This direction is informed by Shopify’s long-running work on modularizing its Rails monolith. The most useful lesson from Shopify is not that every system should invent an application or workflow layer, but that large monoliths become manageable when they are organized into business components with explicit ownership, declared dependencies, public entrypoints, and tooling that prevents new architectural violations from accumulating.

Motivation

The Tuist server is already much closer to a modular monolith than to an undifferentiated ball of mud. The code under server/lib/tuist is grouped by business capability rather than only by technical layer, and the web layer lives separately under server/lib/tuist_web. This is the right overall shape. The problem is that the boundaries between those areas are still mostly social boundaries rather than enforced ones.

Several current patterns point to the same architectural weakness. The web layer still reaches into internals that should be owned by the business contexts. Controllers call workers directly. LiveViews and helpers preload associations through Tuist.Repo. Templates and controllers depend on domain structs and helper functions that live below a context’s intended public surface. The result is not catastrophic, but it makes the code harder to change because behavior leaks through many seams at once.

Another issue is that the current Boundary setup is too broad to carry much weight on its own. The boundary compiler is enabled and TuistWeb depends on Tuist, but the top-level Tuist boundary exports a large surface that includes not only context facades but also schemas, worker modules, analytics modules, and even Repo. In practice, this means the structure is visible, but not very restrictive.

This matters because the main pain of a large monolith is usually not that everything lives in one repository or deploys together. The pain comes from hidden dependencies. Once cross-context calls, preloads, and job orchestration can happen from anywhere, the amount of context required to make a safe change rises steadily. Review becomes harder, onboarding becomes slower, and changes in one area start to have surprising consequences elsewhere.

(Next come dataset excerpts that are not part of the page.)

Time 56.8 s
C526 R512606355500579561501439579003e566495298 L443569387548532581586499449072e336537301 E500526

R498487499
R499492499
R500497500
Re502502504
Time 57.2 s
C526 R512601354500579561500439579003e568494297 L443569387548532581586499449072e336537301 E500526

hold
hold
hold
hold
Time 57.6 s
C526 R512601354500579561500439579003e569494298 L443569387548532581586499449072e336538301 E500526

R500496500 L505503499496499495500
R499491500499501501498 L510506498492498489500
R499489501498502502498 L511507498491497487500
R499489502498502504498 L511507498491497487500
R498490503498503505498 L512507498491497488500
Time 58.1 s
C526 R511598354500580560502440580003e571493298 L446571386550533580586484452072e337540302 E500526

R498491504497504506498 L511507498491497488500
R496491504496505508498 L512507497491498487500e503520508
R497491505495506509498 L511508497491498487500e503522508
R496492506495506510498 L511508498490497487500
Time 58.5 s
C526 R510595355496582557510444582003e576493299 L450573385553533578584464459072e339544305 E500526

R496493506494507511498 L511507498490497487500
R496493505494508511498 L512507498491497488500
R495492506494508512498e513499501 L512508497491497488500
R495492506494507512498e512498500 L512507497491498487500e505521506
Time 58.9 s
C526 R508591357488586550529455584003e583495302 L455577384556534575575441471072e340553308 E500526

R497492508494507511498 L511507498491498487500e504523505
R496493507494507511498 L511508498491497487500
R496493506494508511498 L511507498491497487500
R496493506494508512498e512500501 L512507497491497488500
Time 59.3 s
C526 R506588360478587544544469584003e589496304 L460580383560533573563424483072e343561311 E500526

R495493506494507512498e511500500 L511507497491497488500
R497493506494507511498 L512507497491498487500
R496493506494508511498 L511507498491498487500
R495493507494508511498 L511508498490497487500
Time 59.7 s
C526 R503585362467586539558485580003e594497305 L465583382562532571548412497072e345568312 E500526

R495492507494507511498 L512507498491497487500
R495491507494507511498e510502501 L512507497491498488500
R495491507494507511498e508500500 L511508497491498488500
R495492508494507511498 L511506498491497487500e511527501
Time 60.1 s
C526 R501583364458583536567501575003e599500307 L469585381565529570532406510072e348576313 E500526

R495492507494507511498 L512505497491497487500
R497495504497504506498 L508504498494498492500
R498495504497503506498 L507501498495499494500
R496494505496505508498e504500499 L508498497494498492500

Shopify’s own writing reinforces this point. Their public articles repeatedly describe dense and circular dependency graphs as the real obstacle to making a monolith feel smaller. They also note that simply adding a public interface can become pointless indirection if the dependency graph underneath remains tangled. That is the most relevant lesson for Tuist. We do not need more layers for their own sake. We need a cleaner graph and clearer seams.

Current Architecture

The current server architecture can be understood as having three visible strata. The first is server/lib/tuist_web, which contains Phoenix controllers, LiveViews, plugs, and API-facing schemas. The second is server/lib/tuist, which contains context modules, schemas, workers, and most of the business logic. The third is the infrastructure and runtime substrate, including repositories, external service integrations, telemetry, storage, configuration, and background processing.

This is not a bad structure. In fact, it is already more intentional than many Phoenix applications of similar age. The problem is that the edges between these strata are loose enough that they do not reliably communicate ownership.

At the moment, the interface layer can reach through a context facade and talk to worker modules directly. It can also preload records through Tuist.Repo, which effectively lets the web layer make data-shaping decisions on behalf of any context. Several contexts expose root facades, but the broader boundary configuration also exports their underlying structs and helper modules, which makes it easy for calling code to skip the facade when convenient.

The result is a system that is organized by domain on disk, but not yet fully organized by domain in terms of change control. Files are in roughly the right places. Dependencies are not always flowing through the right doors.

Architecture Inventory

This proposal is based on a lightweight static inventory of the current server/ codebase rather than on an abstract target state. The inventory is intentionally simple. It looks at the current top-level contexts under server/lib/tuist, counts their implementation and test files, approximates cross-context references, and highlights the most visible interface-layer leaks. The numbers do not claim to be a perfect architectural model, but they are good enough to identify where risk is concentrated and where low-risk migration work can begin.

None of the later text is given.